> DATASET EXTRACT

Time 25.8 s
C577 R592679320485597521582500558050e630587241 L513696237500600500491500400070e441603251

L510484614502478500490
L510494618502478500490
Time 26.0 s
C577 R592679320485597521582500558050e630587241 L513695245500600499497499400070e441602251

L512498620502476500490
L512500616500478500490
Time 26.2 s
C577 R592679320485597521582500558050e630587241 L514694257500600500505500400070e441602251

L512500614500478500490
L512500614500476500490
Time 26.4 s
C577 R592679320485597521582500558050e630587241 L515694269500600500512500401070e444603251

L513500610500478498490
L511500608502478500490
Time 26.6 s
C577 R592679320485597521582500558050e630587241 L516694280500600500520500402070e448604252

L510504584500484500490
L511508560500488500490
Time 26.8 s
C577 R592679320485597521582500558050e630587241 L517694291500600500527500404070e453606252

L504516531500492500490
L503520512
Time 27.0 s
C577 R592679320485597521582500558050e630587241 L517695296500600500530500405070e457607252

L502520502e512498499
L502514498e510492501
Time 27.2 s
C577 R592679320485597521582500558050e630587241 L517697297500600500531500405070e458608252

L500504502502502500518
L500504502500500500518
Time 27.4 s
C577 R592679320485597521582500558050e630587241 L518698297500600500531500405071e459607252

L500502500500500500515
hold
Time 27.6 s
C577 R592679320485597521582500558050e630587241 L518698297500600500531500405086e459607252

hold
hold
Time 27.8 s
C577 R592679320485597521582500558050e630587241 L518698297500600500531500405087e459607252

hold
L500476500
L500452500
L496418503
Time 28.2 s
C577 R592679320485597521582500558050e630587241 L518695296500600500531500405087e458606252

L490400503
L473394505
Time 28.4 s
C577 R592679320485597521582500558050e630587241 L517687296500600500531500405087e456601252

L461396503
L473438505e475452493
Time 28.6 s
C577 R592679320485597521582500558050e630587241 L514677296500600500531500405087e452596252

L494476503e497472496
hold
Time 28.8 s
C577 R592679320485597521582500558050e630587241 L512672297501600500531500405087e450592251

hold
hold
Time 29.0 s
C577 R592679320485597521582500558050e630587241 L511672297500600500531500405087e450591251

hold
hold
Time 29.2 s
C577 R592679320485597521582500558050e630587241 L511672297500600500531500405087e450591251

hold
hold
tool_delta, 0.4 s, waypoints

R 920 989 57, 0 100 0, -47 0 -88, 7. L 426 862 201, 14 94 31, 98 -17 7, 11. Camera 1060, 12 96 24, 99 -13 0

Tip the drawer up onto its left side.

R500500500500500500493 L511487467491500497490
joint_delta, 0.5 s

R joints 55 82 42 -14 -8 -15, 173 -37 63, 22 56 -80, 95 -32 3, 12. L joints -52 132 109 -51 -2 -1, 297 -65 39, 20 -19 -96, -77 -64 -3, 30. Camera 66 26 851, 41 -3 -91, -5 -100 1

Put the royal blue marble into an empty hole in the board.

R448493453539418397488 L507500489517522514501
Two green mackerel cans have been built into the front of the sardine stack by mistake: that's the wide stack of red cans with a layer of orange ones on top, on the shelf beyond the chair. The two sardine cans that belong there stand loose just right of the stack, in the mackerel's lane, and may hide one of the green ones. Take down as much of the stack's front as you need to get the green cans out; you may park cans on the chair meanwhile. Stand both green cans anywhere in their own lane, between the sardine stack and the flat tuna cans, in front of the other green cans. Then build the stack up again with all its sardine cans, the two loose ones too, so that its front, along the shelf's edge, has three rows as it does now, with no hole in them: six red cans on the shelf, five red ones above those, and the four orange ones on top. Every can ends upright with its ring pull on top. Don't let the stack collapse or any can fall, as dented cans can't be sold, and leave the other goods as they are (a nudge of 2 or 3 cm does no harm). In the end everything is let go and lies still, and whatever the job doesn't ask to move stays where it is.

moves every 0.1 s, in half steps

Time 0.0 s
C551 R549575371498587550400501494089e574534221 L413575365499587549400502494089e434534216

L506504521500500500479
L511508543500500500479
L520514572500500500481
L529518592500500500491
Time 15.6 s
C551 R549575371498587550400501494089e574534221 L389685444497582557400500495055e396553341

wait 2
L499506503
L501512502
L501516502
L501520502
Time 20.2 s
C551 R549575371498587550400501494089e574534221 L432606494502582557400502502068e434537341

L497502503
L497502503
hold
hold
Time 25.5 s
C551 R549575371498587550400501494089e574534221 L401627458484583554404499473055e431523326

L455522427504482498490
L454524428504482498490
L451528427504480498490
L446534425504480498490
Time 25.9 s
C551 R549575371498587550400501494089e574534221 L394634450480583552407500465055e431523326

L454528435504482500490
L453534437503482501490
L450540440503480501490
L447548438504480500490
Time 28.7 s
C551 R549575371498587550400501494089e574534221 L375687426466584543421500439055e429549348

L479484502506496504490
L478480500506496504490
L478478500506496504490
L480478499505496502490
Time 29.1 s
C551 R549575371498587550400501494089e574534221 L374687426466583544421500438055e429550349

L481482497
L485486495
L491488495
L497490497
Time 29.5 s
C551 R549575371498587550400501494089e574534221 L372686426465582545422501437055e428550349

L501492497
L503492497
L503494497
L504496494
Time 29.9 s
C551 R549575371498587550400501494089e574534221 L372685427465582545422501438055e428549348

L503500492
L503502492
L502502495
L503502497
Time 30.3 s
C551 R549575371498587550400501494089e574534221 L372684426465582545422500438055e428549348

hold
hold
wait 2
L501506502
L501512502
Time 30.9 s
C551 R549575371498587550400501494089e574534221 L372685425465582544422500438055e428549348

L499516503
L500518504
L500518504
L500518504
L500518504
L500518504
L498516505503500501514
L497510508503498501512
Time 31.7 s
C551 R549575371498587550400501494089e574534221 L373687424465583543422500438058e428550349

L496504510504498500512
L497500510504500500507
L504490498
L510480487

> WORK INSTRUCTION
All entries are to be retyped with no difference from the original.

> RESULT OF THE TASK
Time 25.8 s
C577 R592679320485597521582500558050e630587241 L513696237500600500491500400070e441603251

L510484614502478500490
L510494618502478500490
Time 26.0 s
C577 R592679320485597521582500558050e630587241 L513695245500600499497499400070e441602251

L512498620502476500490
L512500616500478500490
Time 26.2 s
C577 R592679320485597521582500558050e630587241 L514694257500600500505500400070e441602251

L512500614500478500490
L512500614500476500490
Time 26.4 s
C577 R592679320485597521582500558050e630587241 L515694269500600500512500401070e444603251

L513500610500478498490
L511500608502478500490
Time 26.6 s
C577 R592679320485597521582500558050e630587241 L516694280500600500520500402070e448604252

L510504584500484500490
L511508560500488500490
Time 26.8 s
C577 R592679320485597521582500558050e630587241 L517694291500600500527500404070e453606252

L504516531500492500490
L503520512
Time 27.0 s
C577 R592679320485597521582500558050e630587241 L517695296500600500530500405070e457607252

L502520502e512498499
L502514498e510492501
Time 27.2 s
C577 R592679320485597521582500558050e630587241 L517697297500600500531500405070e458608252

L500504502502502500518
L500504502500500500518
Time 27.4 s
C577 R592679320485597521582500558050e630587241 L518698297500600500531500405071e459607252

L500502500500500500515
hold
Time 27.6 s
C577 R592679320485597521582500558050e630587241 L518698297500600500531500405086e459607252

hold
hold
Time 27.8 s
C577 R592679320485597521582500558050e630587241 L518698297500600500531500405087e459607252

hold
L500476500
L500452500
L496418503
Time 28.2 s
C577 R592679320485597521582500558050e630587241 L518695296500600500531500405087e458606252

L490400503
L473394505
Time 28.4 s
C577 R592679320485597521582500558050e630587241 L517687296500600500531500405087e456601252

L461396503
L473438505e475452493
Time 28.6 s
C577 R592679320485597521582500558050e630587241 L514677296500600500531500405087e452596252

L494476503e497472496
hold
Time 28.8 s
C577 R592679320485597521582500558050e630587241 L512672297501600500531500405087e450592251

hold
hold
Time 29.0 s
C577 R592679320485597521582500558050e630587241 L511672297500600500531500405087e450591251

hold
hold
Time 29.2 s
C577 R592679320485597521582500558050e630587241 L511672297500600500531500405087e450591251

hold
hold
tool_delta, 0.4 s, waypoints

R 920 989 57, 0 100 0, -47 0 -88, 7. L 426 862 201, 14 94 31, 98 -17 7, 11. Camera 1060, 12 96 24, 99 -13 0

Tip the drawer up onto its left side.

R500500500500500500493 L511487467491500497490
joint_delta, 0.5 s

R joints 55 82 42 -14 -8 -15, 173 -37 63, 22 56 -80, 95 -32 3, 12. L joints -52 132 109 -51 -2 -1, 297 -65 39, 20 -19 -96, -77 -64 -3, 30. Camera 66 26 851, 41 -3 -91, -5 -100 1

Put the royal blue marble into an empty hole in the board.

R448493453539418397488 L507500489517522514501
Two green mackerel cans have been built into the front of the sardine stack by mistake: that's the wide stack of red cans with a layer of orange ones on top, on the shelf beyond the chair. The two sardine cans that belong there stand loose just right of the stack, in the mackerel's lane, and may hide one of the green ones. Take down as much of the stack's front as you need to get the green cans out; you may park cans on the chair meanwhile. Stand both green cans anywhere in their own lane, between the sardine stack and the flat tuna cans, in front of the other green cans. Then build the stack up again with all its sardine cans, the two loose ones too, so that its front, along the shelf's edge, has three rows as it does now, with no hole in them: six red cans on the shelf, five red ones above those, and the four orange ones on top. Every can ends upright with its ring pull on top. Don't let the stack collapse or any can fall, as dented cans can't be sold, and leave the other goods as they are (a nudge of 2 or 3 cm does no harm). In the end everything is let go and lies still, and whatever the job doesn't ask to move stays where it is.

moves every 0.1 s, in half steps

Time 0.0 s
C551 R549575371498587550400501494089e574534221 L413575365499587549400502494089e434534216

L506504521500500500479
L511508543500500500479
L520514572500500500481
L529518592500500500491
Time 15.6 s
C551 R549575371498587550400501494089e574534221 L389685444497582557400500495055e396553341

wait 2
L499506503
L501512502
L501516502
L501520502
Time 20.2 s
C551 R549575371498587550400501494089e574534221 L432606494502582557400502502068e434537341

L497502503
L497502503
hold
hold
Time 25.5 s
C551 R549575371498587550400501494089e574534221 L401627458484583554404499473055e431523326

L455522427504482498490
L454524428504482498490
L451528427504480498490
L446534425504480498490
Time 25.9 s
C551 R549575371498587550400501494089e574534221 L394634450480583552407500465055e431523326

L454528435504482500490
L453534437503482501490
L450540440503480501490
L447548438504480500490
Time 28.7 s
C551 R549575371498587550400501494089e574534221 L375687426466584543421500439055e429549348

L479484502506496504490
L478480500506496504490
L478478500506496504490
L480478499505496502490
Time 29.1 s
C551 R549575371498587550400501494089e574534221 L374687426466583544421500438055e429550349

L481482497
L485486495
L491488495
L497490497
Time 29.5 s
C551 R549575371498587550400501494089e574534221 L372686426465582545422501437055e428550349

L501492497
L503492497
L503494497
L504496494
Time 29.9 s
C551 R549575371498587550400501494089e574534221 L372685427465582545422501438055e428549348

L503500492
L503502492
L502502495
L503502497
Time 30.3 s
C551 R549575371498587550400501494089e574534221 L372684426465582545422500438055e428549348

hold
hold
wait 2
L501506502
L501512502
Time 30.9 s
C551 R549575371498587550400501494089e574534221 L372685425465582544422500438055e428549348

L499516503
L500518504
L500518504
L500518504
L500518504
L500518504
L498516505503500501514
L497510508503498501512
Time 31.7 s
C551 R549575371498587550400501494089e574534221 L373687424465583543422500438058e428550349

L496504510504498500512
L497500510504500500507
L504490498
L510480487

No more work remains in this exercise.